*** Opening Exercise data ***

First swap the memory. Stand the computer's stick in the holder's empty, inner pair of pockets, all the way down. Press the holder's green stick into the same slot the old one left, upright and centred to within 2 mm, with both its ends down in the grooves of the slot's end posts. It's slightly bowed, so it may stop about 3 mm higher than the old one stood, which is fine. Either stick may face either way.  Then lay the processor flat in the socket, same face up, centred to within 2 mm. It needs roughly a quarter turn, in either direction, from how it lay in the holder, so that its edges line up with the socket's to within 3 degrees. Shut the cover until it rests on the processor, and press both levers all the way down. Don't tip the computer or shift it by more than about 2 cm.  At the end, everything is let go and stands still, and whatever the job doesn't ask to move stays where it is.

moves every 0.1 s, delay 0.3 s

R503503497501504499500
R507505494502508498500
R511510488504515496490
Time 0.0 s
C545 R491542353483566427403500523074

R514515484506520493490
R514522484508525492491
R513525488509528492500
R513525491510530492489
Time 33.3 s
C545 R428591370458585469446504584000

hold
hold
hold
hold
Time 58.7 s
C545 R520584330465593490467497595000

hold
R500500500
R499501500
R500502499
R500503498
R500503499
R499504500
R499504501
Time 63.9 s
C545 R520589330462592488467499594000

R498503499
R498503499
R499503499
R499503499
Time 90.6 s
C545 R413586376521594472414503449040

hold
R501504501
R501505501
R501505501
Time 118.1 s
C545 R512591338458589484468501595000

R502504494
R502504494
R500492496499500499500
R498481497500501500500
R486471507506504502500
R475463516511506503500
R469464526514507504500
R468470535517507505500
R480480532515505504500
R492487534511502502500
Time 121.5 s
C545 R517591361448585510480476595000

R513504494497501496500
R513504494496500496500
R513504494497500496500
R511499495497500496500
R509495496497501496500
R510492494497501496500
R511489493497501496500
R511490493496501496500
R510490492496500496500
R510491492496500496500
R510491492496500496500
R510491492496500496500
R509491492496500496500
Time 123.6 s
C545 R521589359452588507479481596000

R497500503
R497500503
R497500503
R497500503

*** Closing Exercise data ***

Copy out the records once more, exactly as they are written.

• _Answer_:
First swap the memory. Stand the computer's stick in the holder's empty, inner pair of pockets, all the way down. Press the holder's green stick into the same slot the old one left, upright and centred to within 2 mm, with both its ends down in the grooves of the slot's end posts. It's slightly bowed, so it may stop about 3 mm higher than the old one stood, which is fine. Either stick may face either way.  Then lay the processor flat in the socket, same face up, centred to within 2 mm. It needs roughly a quarter turn, in either direction, from how it lay in the holder, so that its edges line up with the socket's to within 3 degrees. Shut the cover until it rests on the processor, and press both levers all the way down. Don't tip the computer or shift it by more than about 2 cm.  At the end, everything is let go and stands still, and whatever the job doesn't ask to move stays where it is.

moves every 0.1 s, delay 0.3 s

R503503497501504499500
R507505494502508498500
R511510488504515496490
Time 0.0 s
C545 R491542353483566427403500523074

R514515484506520493490
R514522484508525492491
R513525488509528492500
R513525491510530492489
Time 33.3 s
C545 R428591370458585469446504584000

hold
hold
hold
hold
Time 58.7 s
C545 R520584330465593490467497595000

hold
R500500500
R499501500
R500502499
R500503498
R500503499
R499504500
R499504501
Time 63.9 s
C545 R520589330462592488467499594000

R498503499
R498503499
R499503499
R499503499
Time 90.6 s
C545 R413586376521594472414503449040

hold
R501504501
R501505501
R501505501
Time 118.1 s
C545 R512591338458589484468501595000

R502504494
R502504494
R500492496499500499500
R498481497500501500500
R486471507506504502500
R475463516511506503500
R469464526514507504500
R468470535517507505500
R480480532515505504500
R492487534511502502500
Time 121.5 s
C545 R517591361448585510480476595000

R513504494497501496500
R513504494496500496500
R513504494497500496500
R511499495497500496500
R509495496497501496500
R510492494497501496500
R511489493497501496500
R511490493496501496500
R510490492496500496500
R510491492496500496500
R510491492496500496500
R510491492496500496500
R509491492496500496500
Time 123.6 s
C545 R521589359452588507479481596000

R497500503
R497500503
R497500503
R497500503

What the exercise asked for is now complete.